Истерически завопила женщина: «Не дам… Это мое…» Один из конвоиров деловито сказал другому:

— Ты прохаря найди. Тут прохаря должны быть хромовые.

Через ряд передо мной стоял высокий старик, закутанный, замотанный платком поверх шапки и пальто. Он, видимо, не слышал или не понял распоряжений. Двое конвоиров выхватили у него рюкзак и начали разматывать платок. Он испуганно забормотал:

— За что? За что? Я же ничего.

Тогда и я стал кричать:

— Где начальник лагеря? Требую начальника лагеря. Это произвол, беззаконие, издевательство над больными. Над советскими законами. Где начальник лагеря? Это не обыск, а грабеж.

Сзади кто-то испуганно:

— Не надо… не заводись… Они ж убить могут… Какие тут законы?… Не надо…

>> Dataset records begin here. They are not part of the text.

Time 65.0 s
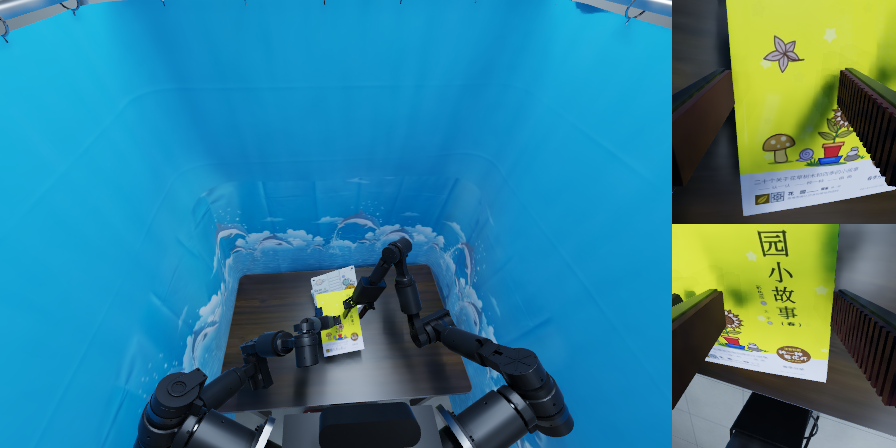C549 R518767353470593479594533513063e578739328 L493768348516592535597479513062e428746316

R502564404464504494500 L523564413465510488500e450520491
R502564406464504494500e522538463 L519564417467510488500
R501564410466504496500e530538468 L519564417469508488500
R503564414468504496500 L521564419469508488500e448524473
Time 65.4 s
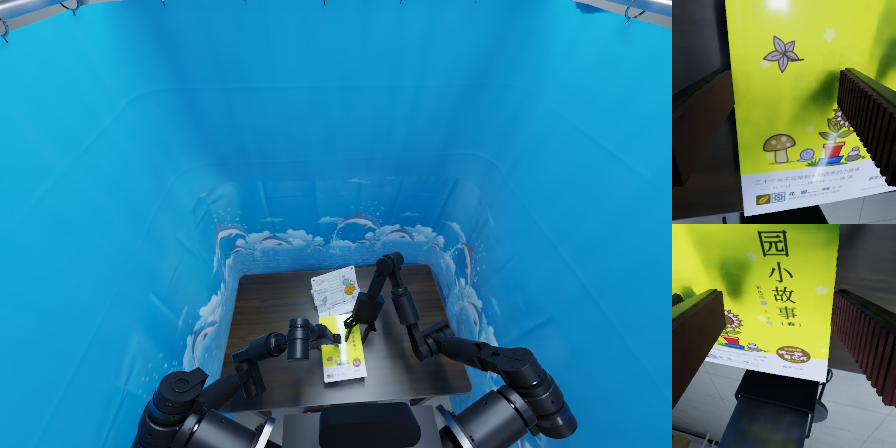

Подскочил коренастый, в шапке, сбившейся набекрень, с автоматом поперек груди. В слепящем свете фонарей вахты — маленькие, злобно блестящие глаза, оскаленные зубы, очень белые, ровные — юношеские.

— А ну, заткнись… твою мать… Сейчас же заткнись. Я тебе покажу законы, падло, не доживешь до больницы.

Начальственный тенор приближался от вахты.

— Кто там права качает? Кто оскорбляет конвой? В больницу собрался и на горло берет. Так мы тут на месте подлечить можем… Этот? Здоровый лоб, а намотал бинтов. Это ты начальника зовешь?

Молчу, стараюсь удержать дрожь озноба и страха. Сразу же испугался, ужаснуло, что оставят, изобьют, погонят назад в бараки и не попаду в больницу, благодатную, светлую, полную добрых врачей.

— Молчишь, сука? У, враг народа. Вот так и молчи. Рога еще не обломали. А ты заметь эту морду забинтованную. Глаз не спускай.

И я мгновенно, сквозь боли, сквозь жар вспомнил рассказы о конвоирах, которые в пути заставляли зэков часами лежать в снегу, разуваться на морозе, сами сталкивали с дороги и стреляли в упор — «попытка к бегству».

Меня вовсе не обыскивали, сразу видно было, что взять нечего, у стоявшего рядом только ощупали тощий мешок.